Department Expects Facility to Begin Full Operations In May
Mike Nartker
WC Monitor
3/07/2014
PHOENIX, Ariz.—With the Idaho Sodium-Bearing Waste Treatment Facility now operating at its normal temperature and pressure, the Department of Energy is “cautiously optimistic” that the start of actual waste processing can get underway this spring as currently planned, a senior DOE Office of Environmental Management official said here this week. CH2M-WG Idaho, the contractor responsible for the facility, was set to wrap up a readiness assessment by the end of this week, and depending on if there any pre-start findings that still need to be resolved, DOE could launch its assessment as soon as early next week. “We’ve had some hiccups along the way with startup. We are at normal operating temperatures and pressures. … We’re hopeful that we won’t encounter any more hiccups as we complete the DOE ORR and start looking at [using] simulant,” EM Deputy Assistant Secretary for Tank Waste and Nuclear Materials Management Ken Picha said at this year’s Waste Management Symposia.
The SBWT Facility, also known as the Integrated Waste Treatment Unit, is intended to treat the approximately 900,000 gallons of remaining liquid waste at the Idaho site through a steam reforming process for disposal and to allow for closure of the site’s remaining waste tanks. The facility is intended to help DOE meet a commitment to the state of Idaho to have the liquid waste processed by the end of this year, and both the Department and CWI have stressed they believe the milestone can still be met. DOE previously had a commitment to the state to complete processing of the waste by the end of 2012, but in the summer of that year, startup of the facility was significant disrupted by what has been described as a “pressure event.” The incident occurred when the facility’s filters became clogged with carbon material during efforts to get it up to its operating temperature. The facility was shut down and DOE and CWI implemented a set of modifications, the last of which were completed last summer.

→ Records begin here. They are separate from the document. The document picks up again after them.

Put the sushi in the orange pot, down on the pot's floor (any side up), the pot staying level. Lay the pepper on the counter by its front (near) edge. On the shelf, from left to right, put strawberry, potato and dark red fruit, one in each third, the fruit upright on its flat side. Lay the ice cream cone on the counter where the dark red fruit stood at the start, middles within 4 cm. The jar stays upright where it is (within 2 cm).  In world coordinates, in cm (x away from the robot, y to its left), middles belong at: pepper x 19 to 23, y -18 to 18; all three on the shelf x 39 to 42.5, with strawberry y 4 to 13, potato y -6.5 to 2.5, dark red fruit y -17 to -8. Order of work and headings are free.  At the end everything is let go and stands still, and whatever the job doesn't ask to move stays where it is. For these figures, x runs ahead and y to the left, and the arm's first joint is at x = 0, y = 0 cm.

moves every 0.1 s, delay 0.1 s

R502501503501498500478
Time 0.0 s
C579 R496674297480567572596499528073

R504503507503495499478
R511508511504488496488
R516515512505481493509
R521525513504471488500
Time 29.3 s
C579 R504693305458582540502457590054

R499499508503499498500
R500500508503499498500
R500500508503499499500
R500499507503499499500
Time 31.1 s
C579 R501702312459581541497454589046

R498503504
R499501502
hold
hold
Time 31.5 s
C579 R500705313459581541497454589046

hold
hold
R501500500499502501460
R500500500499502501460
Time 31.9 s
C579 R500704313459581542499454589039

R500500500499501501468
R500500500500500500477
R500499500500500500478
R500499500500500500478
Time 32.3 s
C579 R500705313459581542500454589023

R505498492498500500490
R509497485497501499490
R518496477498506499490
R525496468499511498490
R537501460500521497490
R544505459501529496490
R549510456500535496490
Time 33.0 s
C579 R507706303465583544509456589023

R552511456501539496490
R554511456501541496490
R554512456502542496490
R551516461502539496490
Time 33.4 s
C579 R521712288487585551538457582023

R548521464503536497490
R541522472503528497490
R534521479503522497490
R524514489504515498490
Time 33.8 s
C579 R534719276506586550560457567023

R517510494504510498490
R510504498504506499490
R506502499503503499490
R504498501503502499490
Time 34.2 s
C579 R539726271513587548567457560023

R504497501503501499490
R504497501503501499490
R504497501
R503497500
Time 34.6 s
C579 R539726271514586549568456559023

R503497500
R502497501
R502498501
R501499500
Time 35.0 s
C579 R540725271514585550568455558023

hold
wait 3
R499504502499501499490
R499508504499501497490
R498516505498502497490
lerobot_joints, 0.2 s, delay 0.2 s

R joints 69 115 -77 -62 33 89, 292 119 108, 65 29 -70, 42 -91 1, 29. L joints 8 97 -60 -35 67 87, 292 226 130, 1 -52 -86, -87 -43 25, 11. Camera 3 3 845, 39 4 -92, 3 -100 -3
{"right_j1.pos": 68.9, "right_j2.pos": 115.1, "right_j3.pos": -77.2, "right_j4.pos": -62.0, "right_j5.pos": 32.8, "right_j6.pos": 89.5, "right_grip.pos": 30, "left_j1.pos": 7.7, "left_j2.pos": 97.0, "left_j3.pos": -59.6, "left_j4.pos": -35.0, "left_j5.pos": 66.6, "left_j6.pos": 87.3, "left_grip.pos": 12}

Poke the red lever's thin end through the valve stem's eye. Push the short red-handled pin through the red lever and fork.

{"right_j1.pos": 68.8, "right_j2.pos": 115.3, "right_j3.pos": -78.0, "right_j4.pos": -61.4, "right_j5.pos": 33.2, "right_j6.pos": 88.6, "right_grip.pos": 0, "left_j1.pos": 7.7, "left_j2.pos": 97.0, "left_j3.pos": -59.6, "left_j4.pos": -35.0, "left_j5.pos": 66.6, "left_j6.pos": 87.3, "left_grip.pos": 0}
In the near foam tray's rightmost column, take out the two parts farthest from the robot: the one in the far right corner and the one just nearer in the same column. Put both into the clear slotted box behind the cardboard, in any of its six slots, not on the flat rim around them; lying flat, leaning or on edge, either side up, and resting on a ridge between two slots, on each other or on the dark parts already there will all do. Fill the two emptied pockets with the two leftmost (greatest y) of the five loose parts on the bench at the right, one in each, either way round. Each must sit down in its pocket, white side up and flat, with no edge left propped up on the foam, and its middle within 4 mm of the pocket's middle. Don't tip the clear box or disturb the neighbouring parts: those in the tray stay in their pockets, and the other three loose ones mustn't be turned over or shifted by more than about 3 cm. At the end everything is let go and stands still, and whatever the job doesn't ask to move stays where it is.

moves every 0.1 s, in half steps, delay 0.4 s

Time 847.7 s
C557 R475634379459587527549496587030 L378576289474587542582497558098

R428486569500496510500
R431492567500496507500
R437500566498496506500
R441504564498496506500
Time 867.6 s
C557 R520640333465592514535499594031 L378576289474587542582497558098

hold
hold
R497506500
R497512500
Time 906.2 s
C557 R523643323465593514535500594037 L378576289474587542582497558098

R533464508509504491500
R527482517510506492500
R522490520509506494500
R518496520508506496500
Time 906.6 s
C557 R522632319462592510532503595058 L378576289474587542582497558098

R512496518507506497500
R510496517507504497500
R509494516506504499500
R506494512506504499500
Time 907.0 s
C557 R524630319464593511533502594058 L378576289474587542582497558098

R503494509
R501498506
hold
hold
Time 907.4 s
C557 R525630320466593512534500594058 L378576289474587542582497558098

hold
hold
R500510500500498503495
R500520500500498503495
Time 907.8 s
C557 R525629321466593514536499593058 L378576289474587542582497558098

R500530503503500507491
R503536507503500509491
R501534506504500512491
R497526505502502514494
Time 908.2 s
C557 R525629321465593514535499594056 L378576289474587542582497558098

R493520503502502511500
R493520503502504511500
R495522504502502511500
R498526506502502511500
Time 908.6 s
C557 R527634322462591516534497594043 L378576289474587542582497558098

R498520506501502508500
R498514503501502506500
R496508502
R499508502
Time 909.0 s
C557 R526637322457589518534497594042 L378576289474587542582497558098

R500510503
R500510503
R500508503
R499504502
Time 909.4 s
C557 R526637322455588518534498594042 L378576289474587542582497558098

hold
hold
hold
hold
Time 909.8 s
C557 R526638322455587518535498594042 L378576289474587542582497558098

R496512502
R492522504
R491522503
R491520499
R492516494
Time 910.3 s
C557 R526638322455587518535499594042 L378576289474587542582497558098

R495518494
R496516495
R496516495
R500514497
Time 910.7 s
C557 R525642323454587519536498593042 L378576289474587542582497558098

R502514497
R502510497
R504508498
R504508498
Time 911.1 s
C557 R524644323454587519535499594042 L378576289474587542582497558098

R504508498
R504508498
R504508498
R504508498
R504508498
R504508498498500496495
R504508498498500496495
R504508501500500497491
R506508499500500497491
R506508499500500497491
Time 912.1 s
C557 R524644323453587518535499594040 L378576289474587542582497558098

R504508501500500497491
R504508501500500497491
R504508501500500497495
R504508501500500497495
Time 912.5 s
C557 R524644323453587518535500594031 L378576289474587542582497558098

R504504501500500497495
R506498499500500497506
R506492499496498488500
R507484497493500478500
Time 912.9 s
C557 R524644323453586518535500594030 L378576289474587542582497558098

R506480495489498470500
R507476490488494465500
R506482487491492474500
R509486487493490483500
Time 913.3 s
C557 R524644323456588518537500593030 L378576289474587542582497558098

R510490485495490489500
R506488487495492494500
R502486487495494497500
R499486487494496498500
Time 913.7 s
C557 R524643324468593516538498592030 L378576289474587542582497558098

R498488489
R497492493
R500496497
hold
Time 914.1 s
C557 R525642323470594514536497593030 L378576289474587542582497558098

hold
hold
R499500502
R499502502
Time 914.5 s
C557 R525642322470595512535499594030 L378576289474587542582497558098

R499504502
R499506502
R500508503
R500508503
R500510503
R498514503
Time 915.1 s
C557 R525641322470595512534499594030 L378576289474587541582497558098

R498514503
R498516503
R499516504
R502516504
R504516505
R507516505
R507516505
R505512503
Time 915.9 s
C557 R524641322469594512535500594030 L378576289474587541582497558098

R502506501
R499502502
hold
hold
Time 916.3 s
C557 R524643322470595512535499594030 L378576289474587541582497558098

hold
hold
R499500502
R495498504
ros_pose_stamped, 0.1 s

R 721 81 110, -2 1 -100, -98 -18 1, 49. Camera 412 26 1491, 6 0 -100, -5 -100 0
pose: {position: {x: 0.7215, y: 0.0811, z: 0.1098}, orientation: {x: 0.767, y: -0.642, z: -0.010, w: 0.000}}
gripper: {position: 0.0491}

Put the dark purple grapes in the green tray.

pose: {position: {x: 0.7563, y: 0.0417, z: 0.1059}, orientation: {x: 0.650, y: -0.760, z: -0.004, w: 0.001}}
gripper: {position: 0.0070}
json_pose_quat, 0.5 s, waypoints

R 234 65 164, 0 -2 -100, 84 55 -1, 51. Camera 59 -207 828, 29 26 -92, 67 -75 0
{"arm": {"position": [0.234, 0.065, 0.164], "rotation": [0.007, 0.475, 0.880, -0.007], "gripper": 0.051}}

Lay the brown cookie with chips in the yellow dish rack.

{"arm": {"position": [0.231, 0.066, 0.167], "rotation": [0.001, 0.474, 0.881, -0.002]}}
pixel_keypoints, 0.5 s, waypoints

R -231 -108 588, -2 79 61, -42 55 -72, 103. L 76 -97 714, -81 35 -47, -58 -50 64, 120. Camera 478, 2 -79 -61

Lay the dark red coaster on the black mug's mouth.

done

Facility ‘Has Fought Us Kicking and Screaming’
With the modifications completed, CWI and DOE continued to encounter challenges as they worked to get the facility up to its operating temperature and pressure. The most recent hurdle came in mid-February, when the facility had to be briefly shut down because of a “faulty valve,” according to Danielle Miller, a spokeswoman for the DOE Idaho Operations Office (WC Monitor, Vol. 25 No. 7). “The mid-February cool down was the result of a faulty valve which was promptly repaired and the facility was reheated within the week,” she said in a written response.
Once the contractor and DOE readiness assessments are completed, steam and a waste simulant will be introduced in the facility to complete the integrated system test now underway. Once the test is completed, depending on the results, the facility will enter into a planned cool-down and outage period, and DOE will seek permission from Idaho regulators to initiate actual waste processing. The Department currently expects to begin actual waste processing in May, with a seven-to-10 month campaign expected to complete waste processing. “This facility has fought us kicking and screaming all the way up to starting the facility,” Ken Whitham, assistant manager for facilities and material disposition at the DOE Idaho Operations Office, said at this week’s meeting.
Whitham noted the deliberate approach the Department and CWI has taken in its latest efforts to get the facility in operation. “In the latest runs to start this facility up, the operators and the contractor really have learned each time they went forward,” he said. “It really has been step forward, [have a] challenge, overcome that challenge, step forward, step forward, step forward. And in many cases the Department’s role in that has been to make sure … to manage that schedule pressure so it didn’t result in people doing something ill-considered.”